Mandel was not the only one to take us along with her. Edan Lepucki ushered us behind the curtain as she interviewed her editor and her copyeditor. Edan also wrote the profile of Jennifer Egan that would be a watershed for the site, perhaps the moment that we knew we were being taken seriously. We would go on to publish many exceptional author profiles and interviews, including Garth Risk Hallberg’s profile of Deborah Eisenberg, Paul Morton’s interview with Alan Hollinghurst, and Mark O’Connell’s interview with Don Delillo.
Life as a writer is not easy and many of our pieces explored the low ebbs of struggle and rejection.

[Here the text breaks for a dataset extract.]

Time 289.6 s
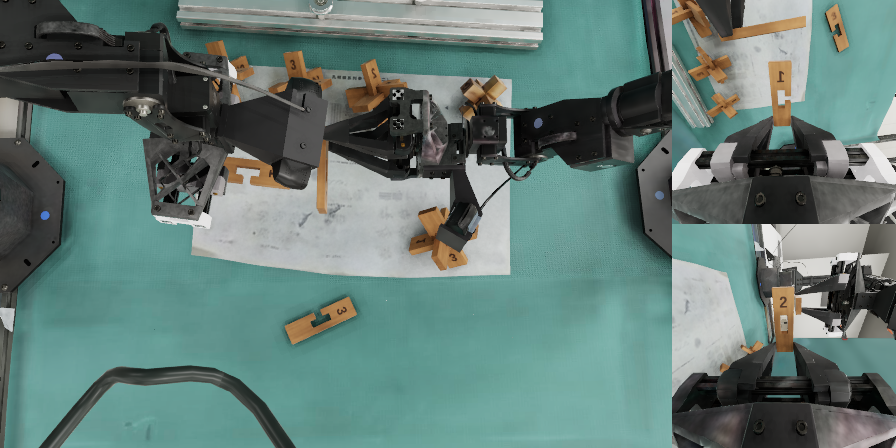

One that sticks with me is Alex Shakar’s piece “The Year of Wonders”. Success and failure, it reminds us, are so often contingent on things outside of our control. But also? Being a writer is fucking weird, and Rosecrans Baldwin captured that perfectly with his pre-publication diary “Writing is My Peppermint-Flavored Heroin.” Baldwin’s piece still makes me laugh, as does Jacob Lambert’s “The Road: A Comedic Translation” (Parts 1 through 5) and Matt Seidel’s “There Are Two Kinds of Novelists…”
Notwithstanding all of the above, when The Millions got noticed by legacy media it was, more often than not, for the literary criticism we published. Book reviews are in many ways ephemeral, but the criticism I return to manages to be timeless, especially Hallberg’s “How Avant Is It? Zadie Smith, Tom McCarthy, and the Novel’s Way Forward”, “A Physics of the Heart: On Grief, M-Theory, and Skippy Dies” by Kalpana Narayanan, Chigozie Obioma’s “The Audacity of Prose”, and Lydia Kiesling’s Modern Library Revue series (My advice? Read the whole series).
And finally there are the many memorable pieces that were indefinable: voices on the page doing something I’d never seen done before. Pieces like “Working on John Banville: My Awkward Relationship with My Subject” by O’Connell, “Thankful for Such Friends” by Edra Ziesk, and “So That if I Died, It Mattered” by Jon Sands found their ideal audiences at The Millions.
And of course there is the work that is almost certainly our most widely read and emulated, our previews and our Year in Reading series.
The site continues to do great work—I read it every day—but we have an internet that’s different from the one that gave rise to this publication 20 years ago. That internet rewarded serendipity and made it easy to turn an idea into a community. Today, what we express online and the links we think we are sharing instead get swallowed up by algorithms. The Millions might now best be shared in a more analog fashion, from one trusted fellow reader to another, and it is in that spirit that I gift to you the links above. The most reliable ways of communicating are the least complicated—we write, we read.
The idea that I’m still writing and you’re still reading more than 20 years after I started The Millions is astonishing. My sincerest thanks go out to the editors, writers, and staff who have brought The Millions to life, and to the community of readers that has supported us through every stage of our journey.